In 2021 I made 61. That summer was when I got my pottery studio up and running. It was quite distracting! In a very good way. It’s a separate building we put up years ago that was intended to be a music studio for the BLP and me, but we never really used it for that. It remained easier to just practice with our band in the living room. It still is. So when a friend of mine traded her pottery wheel for one of my paintings, we just ran with it. We scoured Craigslist for people wanting to get rid of kilns and found two. One of them is electric and I use it for all my clay firing. The other, we configured to run on propane. It sits outside the pottery studio, and we use that for “raku” firing.

But didn’t I say this post would be about painting?
See how distracted I get when it comes to clay?
Back to the topic at hand…

There’s this “thing” that happens with painting. My combination office/art studio is always set up and ready to go. The lovely and evocative aroma of oil paints and solvents is always there. I teach my classes online from that room, do all my design work for ceramics and other art activities- printmaking, drawing, video editing, and a lot more stuff for the art gallery I belong to. Eventually, the idea for a painting becomes harder and harder to put aside, and grows into an actual yearning to make it happen. It feels very much the same as each time I was expecting a child, as the delivery dates drew closer, that feeling of wanting and needing to hold that baby in my arms.

When it becomes irresistible, I make it happen.

The first image below comes from some photo references I took last July in Port Townsend, Washington. I usually have a month-long annual art show at a venue there each summer, and setting up the show requires me to be there early in the morning. The light and marine layer drew me in. Port Townsend has been an inspiration for probably over 20 paintings over the last several years. Between the waterfront and ships, the Victorian era buildings on the main street, and Fort Worden, there is always something that catches my attention.

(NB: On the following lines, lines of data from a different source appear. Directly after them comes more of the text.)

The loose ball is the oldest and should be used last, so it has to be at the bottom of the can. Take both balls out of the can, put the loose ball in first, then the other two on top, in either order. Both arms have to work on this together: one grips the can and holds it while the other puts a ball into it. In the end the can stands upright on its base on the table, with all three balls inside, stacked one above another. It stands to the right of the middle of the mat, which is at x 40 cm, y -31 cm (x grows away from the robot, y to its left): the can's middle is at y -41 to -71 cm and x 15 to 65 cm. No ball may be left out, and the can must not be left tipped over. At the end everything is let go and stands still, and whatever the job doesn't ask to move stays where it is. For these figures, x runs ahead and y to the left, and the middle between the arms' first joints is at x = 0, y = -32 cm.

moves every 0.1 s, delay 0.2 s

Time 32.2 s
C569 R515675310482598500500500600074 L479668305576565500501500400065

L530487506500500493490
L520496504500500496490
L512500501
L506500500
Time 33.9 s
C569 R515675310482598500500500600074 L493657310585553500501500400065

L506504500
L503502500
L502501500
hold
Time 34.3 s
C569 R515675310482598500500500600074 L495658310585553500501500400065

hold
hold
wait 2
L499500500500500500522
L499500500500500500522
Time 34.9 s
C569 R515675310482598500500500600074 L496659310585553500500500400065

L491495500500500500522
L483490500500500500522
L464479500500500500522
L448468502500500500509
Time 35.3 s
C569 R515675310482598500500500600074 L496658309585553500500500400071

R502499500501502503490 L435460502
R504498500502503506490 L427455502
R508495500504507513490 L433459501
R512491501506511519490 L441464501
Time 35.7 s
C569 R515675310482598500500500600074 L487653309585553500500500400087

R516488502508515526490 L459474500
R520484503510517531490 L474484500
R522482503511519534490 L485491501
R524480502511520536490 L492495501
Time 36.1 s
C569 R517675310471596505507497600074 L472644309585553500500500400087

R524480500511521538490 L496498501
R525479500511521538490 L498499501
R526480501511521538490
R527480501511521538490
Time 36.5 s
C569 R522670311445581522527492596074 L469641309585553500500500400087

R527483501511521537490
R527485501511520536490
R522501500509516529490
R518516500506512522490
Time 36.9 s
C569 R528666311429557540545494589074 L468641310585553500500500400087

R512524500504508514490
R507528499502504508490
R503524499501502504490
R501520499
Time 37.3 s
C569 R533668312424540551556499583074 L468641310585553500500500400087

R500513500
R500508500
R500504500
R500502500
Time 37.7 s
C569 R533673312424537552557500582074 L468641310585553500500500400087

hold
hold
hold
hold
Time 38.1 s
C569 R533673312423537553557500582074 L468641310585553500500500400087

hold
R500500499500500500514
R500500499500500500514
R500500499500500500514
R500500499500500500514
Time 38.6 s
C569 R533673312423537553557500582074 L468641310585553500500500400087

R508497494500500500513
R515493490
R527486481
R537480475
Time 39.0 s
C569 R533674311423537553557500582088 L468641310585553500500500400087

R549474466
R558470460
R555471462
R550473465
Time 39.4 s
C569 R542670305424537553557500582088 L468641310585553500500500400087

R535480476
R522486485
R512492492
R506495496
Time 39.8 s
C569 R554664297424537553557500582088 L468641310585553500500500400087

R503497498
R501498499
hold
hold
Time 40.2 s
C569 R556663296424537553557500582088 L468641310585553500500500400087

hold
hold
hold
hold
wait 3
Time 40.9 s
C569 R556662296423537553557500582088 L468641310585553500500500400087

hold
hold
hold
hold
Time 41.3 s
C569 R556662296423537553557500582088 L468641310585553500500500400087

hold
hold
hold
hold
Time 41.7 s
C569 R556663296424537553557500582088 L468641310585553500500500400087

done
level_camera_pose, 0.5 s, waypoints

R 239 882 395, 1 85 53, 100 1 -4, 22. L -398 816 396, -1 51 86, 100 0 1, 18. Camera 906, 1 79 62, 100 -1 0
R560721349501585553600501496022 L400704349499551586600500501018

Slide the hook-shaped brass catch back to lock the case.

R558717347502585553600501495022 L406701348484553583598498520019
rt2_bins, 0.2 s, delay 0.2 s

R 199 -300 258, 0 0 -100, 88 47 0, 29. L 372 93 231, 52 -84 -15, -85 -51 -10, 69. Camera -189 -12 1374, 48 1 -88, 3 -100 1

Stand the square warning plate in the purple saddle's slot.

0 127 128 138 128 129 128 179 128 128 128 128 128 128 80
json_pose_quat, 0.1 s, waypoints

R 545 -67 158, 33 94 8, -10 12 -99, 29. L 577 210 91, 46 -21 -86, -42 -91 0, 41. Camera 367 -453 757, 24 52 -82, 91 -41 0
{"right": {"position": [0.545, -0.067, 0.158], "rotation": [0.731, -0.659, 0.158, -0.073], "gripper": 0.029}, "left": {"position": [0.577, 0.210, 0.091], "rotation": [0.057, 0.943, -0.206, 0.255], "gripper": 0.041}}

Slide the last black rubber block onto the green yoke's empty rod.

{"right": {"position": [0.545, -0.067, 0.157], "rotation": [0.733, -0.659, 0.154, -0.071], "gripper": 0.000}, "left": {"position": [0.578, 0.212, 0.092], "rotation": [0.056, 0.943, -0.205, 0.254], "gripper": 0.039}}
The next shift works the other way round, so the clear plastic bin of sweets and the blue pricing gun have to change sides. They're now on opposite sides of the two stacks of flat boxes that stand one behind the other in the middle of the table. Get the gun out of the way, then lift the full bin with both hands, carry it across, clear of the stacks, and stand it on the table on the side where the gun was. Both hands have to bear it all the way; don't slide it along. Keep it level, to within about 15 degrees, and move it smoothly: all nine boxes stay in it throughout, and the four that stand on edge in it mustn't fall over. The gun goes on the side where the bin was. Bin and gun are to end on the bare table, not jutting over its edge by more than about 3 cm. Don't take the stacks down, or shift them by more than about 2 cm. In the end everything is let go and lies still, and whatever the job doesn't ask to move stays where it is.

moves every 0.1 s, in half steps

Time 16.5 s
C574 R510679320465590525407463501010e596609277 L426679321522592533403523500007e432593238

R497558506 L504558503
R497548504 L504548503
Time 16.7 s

Serene Morning, Port Townsend
Oil on board
10″ x 8″

This next image is based on many photographs I’ve taken of Sinclair Inlet and Rich Passage on the Puget Sound. I live close to these places and have many opportunities to see them at different times of the day all year round. It’s never the same twice.

Soft Sunrise
Oil on board
12″ x 24″

PS The featured image for this post, The Schooner Merrie Ellen, was painted in the summer of 2019. I included it here because it is another Port Townsend painting. One of my favorites, actually. I love the contrast between the elegant (and pink!!!) Merrie Ellen and the clunky container ship in the background, waiting for her turn to dock in Seattle.